Pendant ce temps, les neuf morceaux de Colonie 7 étaient passés deux fois au-dessus de lui. À chaque apparition, ils devenaient plus imposants, se rapprochant inéluctablement et rougeoyant à cause du frottement avec l’atmosphère de Proxima Centauri b.

Lorsqu’ils eurent terminé de traverser la couche protectrice de la planète, ils n’étaient plus qu’à un peu plus d’une centaine de kilomètres de la surface. La distance s’amenuisait doucement, mais une autre étape importante était sur le point de se lancer.

Certains niveaux comme le 9 ou les entrepôts s’éloignèrent et s’alignèrent avec leur futur emplacement prévu. Ils ralentirent et restèrent en suspension le temps que des orchestrations bien plus complexes ne se mettent en marche.

Les parties résidentielles éclatèrent soudainement en une vingtaine de blocs séparés. Leur couvercle de protection était désormais la seule chose qui garantissait une atmosphère étanche avec celle de Proxima Centauri b.

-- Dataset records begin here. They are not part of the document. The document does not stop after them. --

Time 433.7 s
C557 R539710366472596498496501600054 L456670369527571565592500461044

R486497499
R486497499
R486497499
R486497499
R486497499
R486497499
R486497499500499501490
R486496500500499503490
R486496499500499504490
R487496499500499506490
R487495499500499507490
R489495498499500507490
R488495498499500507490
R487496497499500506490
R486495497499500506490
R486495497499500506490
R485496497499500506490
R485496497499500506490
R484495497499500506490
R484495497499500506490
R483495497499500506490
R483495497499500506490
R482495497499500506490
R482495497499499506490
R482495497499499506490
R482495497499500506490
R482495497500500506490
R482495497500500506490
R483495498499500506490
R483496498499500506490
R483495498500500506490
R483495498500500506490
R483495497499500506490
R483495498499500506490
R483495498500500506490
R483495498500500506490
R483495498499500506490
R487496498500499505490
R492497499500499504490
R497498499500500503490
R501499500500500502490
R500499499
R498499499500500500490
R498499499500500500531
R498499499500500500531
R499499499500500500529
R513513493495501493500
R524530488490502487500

Les quatre immenses verrières, toujours reliées à l’axe central, partirent guidées par leurs propres propulseurs et allèrent se poser délicatement quelques kilomètres à l’écart. Chaque panneau possédant un ensemble d’immeubles d’habitation devint un vaisseau autonome se mouvant avec ses réacteurs et verniers. Mais ils n’allaient pas se contenter de voler en solitaire, alignés comme les rennes du traîneau du père Noël. Le niveau 3 fit de même et se scinda en vingt-quatre morceaux égaux de huit-cents de mètres de long. Ils mirent en formation avec ceux des résidences puis atterrirent un à un, tel un maçon posant les premières briques de son mur. Tour à tour, ces morceaux de puzzle géant composèrent un quartier d’habitation, entouré de canaux et de parcs. Ils finirent par construire une véritable petite ville préfabriquée. Le niveau 8, l’agora et les loisirs, vint rajouter une immense place de rassemblement et dispersèrent ses divers centres d’activités pour les répartir dans cette nouvelle installation.

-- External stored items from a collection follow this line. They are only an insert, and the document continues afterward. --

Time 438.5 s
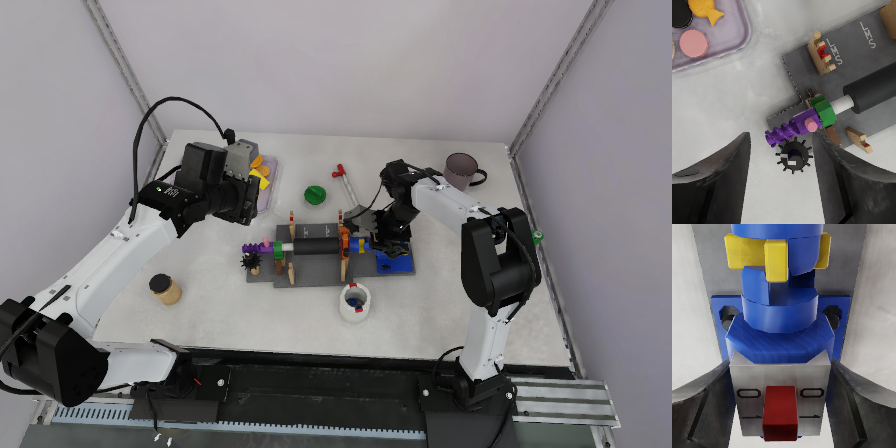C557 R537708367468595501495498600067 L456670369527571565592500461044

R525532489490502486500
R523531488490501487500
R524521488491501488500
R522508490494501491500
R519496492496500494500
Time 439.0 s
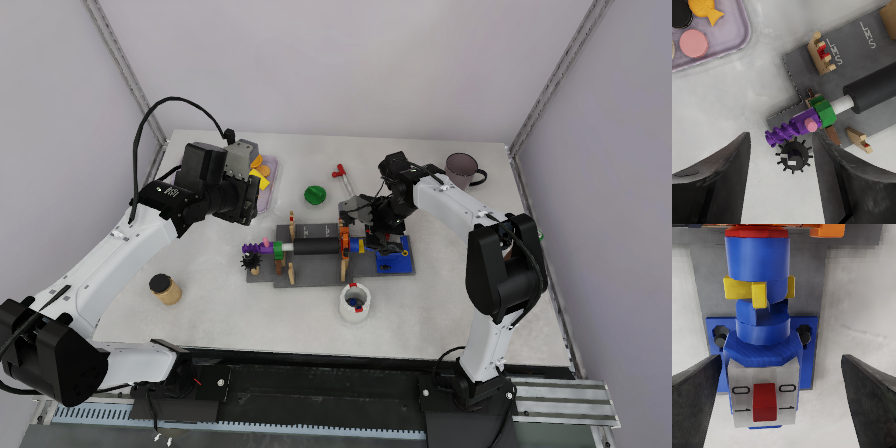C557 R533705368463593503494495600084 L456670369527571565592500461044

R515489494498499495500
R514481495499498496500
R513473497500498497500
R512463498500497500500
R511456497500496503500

Le vacarme de leurs propulseurs se calma et l’ensemble se solidarisa avec l’aide de fixations similaires à celles qui maintenaient Colonie 7 en un tout.

En quelques minutes, les fondations d’une ville furent posées. Les entrepôts et sections utilitaires la rejoignirent et s’alignèrent aux extrémités. Les gigantesques filetages qui servaient à les connecter entre eux devinrent des pieds, créant un groupe de bâtiments sur pilotis. Enfin, le niveau agricole compléta cette scène en ajoutant un côté rustique et campagnard à cette ville de très haute technologie, installé aux quatre coins.

Vue de haut, Colonie 7 formait désormais immense un flocon de neige.